HP 3D Printing and NVIDIA Modulus have announced a collaboration to develop an open-source manufacturing digital twin using physics-based machine learning (physics-ML). According to the NVIDIA Technical Blog, the partnership aims to accelerate innovation in AI engineering applications by embedding the laws of physics into the learning process.
Advances in Physics – ML
Physics-ML is an emerging field that integrates the laws of physics into machine learning models to improve the generalizability and efficiency of neural networks. NVIDIA Modulus, an open-source framework, facilitates the construction, training, and fine-tuning of these models with a simple Python interface. The framework provides reference applications that help domain experts apply Physics-ML to real-world use cases.
HP’s 3D Printing Software organization’s Digital Twin team has leveraged physics-ML models for manufacturing digital twins and contributed this work to Modulus. As a leader in additive manufacturing, HP aims to accelerate the onboarding of new applications and the introduction of this technology into production environments. HP’s Distinguished Technologist, Dr. Jun Zheng, emphasized the importance of a physics simulation engine based on manufacturing process variability, noting the significant speedup achieved with well-trained physics-ML models.
Digital Twins in Additive Manufacturing
HP has a rich history of technological innovation, including the development of thermal inkjet technology.
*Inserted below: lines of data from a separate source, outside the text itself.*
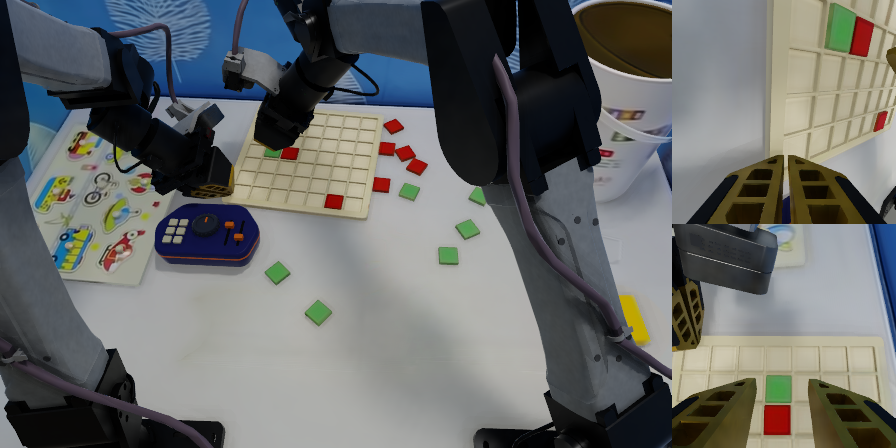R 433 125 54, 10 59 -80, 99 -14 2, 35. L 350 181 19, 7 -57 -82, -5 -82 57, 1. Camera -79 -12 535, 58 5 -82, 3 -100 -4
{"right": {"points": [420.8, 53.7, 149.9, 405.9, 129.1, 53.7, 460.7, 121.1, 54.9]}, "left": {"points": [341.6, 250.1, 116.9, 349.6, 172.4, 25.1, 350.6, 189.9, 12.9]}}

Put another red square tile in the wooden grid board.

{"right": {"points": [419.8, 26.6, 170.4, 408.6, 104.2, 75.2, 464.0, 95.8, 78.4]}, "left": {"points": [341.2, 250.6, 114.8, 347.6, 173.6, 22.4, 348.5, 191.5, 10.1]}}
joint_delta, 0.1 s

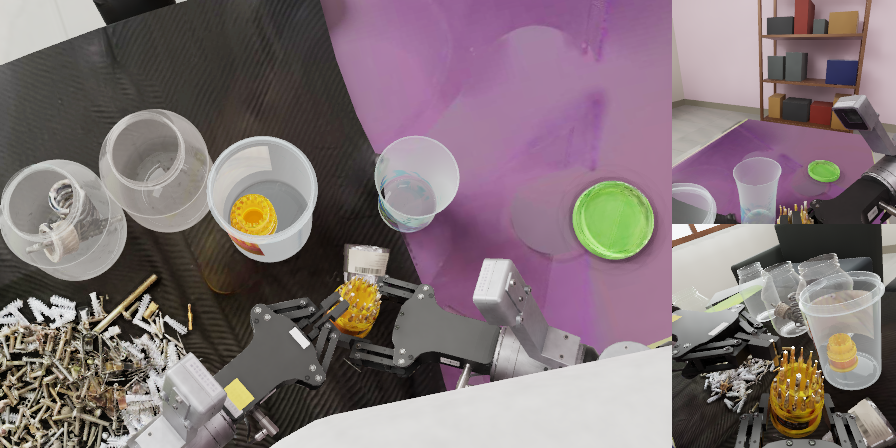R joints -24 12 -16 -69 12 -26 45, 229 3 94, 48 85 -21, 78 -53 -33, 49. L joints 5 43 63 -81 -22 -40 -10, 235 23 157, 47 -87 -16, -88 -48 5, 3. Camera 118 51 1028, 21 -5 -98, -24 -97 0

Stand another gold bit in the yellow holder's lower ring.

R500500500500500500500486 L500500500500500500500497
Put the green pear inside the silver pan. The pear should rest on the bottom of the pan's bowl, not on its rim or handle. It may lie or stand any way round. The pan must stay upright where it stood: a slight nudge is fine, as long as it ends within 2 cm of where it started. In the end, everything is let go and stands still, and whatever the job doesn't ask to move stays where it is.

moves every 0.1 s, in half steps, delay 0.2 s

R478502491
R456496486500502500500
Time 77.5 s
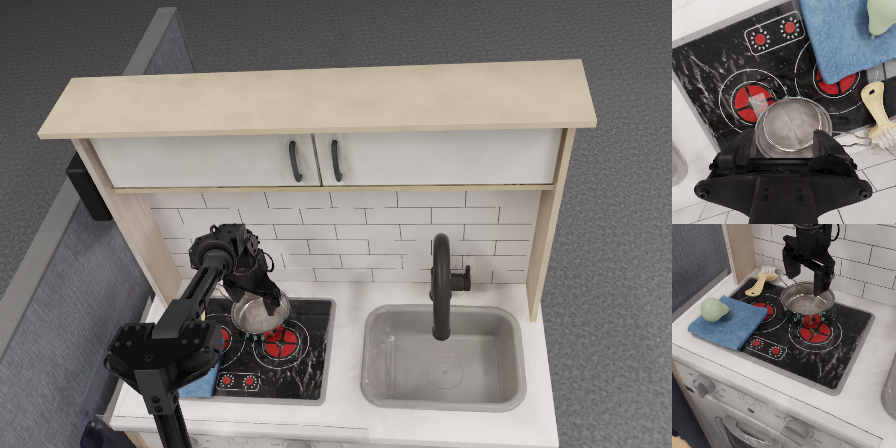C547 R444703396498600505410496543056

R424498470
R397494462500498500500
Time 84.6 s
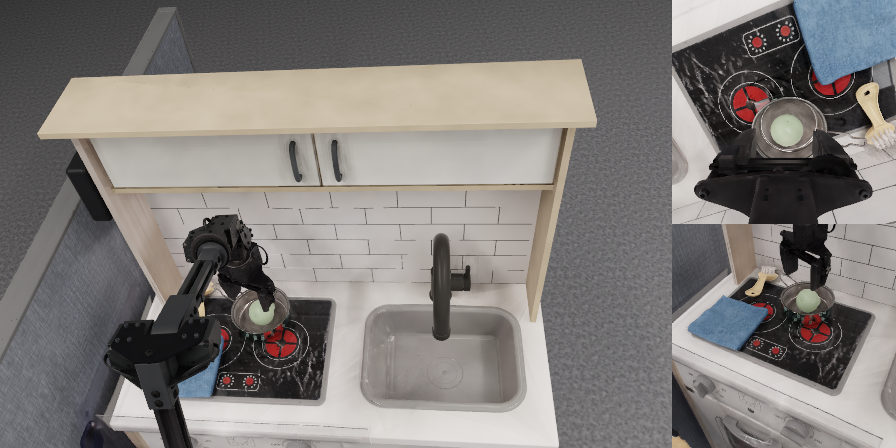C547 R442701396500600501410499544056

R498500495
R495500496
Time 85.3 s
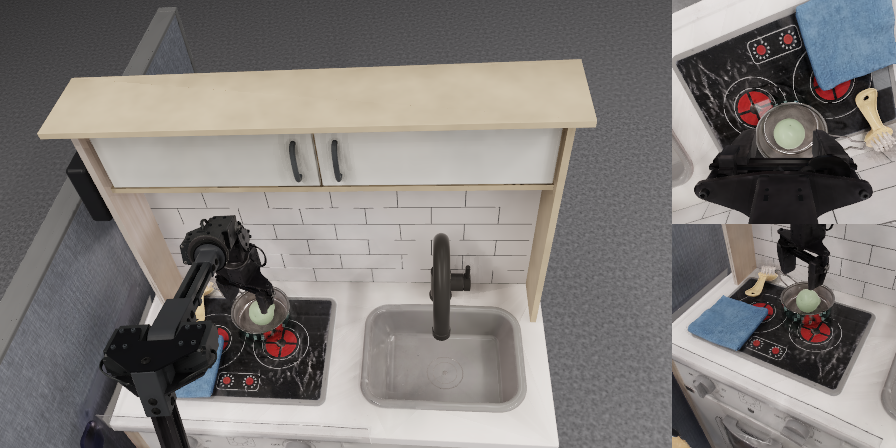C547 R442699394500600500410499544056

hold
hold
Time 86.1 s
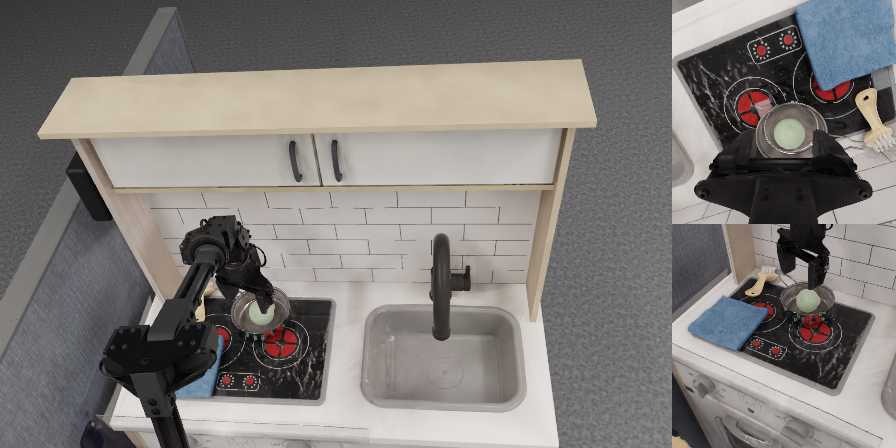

The company’s latest innovation, HP Metal Jet, enables the production of industrial 3D metal parts. HP is developing a digital twin for its Metal Jet technology to optimize design parameters and process control, thereby improving part quality and manufacturing yield.
The HP team created a Virtual Foundry Graphnet model to accelerate the computation of metal powder material phase transitions by applying physics-ML. The model achieved significant speedups, enabling near-real-time, high-fidelity emulation of the metal sintering process. The model also demonstrated applicability to a variety of geometric designs and process parameter configurations.
HP’s Physics-ML Innovation
Physics-ML is still in its early stages, but the HP Digital Twin team believes the open source community is instrumental in accelerating development. By open sourcing Virtual Foundry Graphnet with NVIDIA Modulus, HP has joined the physics-ML open source community. Traditional high-fidelity physics simulations are computationally intensive, often taking hours or days for a single design iteration. Physics-ML surrogate models provide high-fidelity emulation, enabling faster design iterations.
Physics-ML surrogate models now enable immediate feedback on product design manufacturability and automated design reviews. These models also allow product design teams to use previous simulation data as a real-world data source. The integration of product design and manufacturing optimization, which traditionally required multiple iterations across departments, can now be significantly accelerated.
HP’s process physics simulation software, Digital Sintering, has been deployed to HP Metal Jet customers to improve manufacturing results. Running a well-trained metal sintering inference engine can take only seconds to obtain final sintering warpage values, significantly reducing the time required for design iterations.
Empowering researchers
Physics-ML surrogate models are at the forefront of near-real-time simulation workflows. Innovations like Virtual Foundry Graphnet demonstrate the power of AI to accelerate simulation workflows and deliver predictions in seconds. Democratizing AI for manufacturing is essential to empower a broad range of innovators to solve industrial challenges.
AI researchers and HP 3D printing teams collaborate with domain experts using the NVIDIA Modulus open source project. NVIDIA supports the physics-ML research community by providing a platform that fosters collaboration and innovation, ensuring that advanced AI tools are accessible to everyone.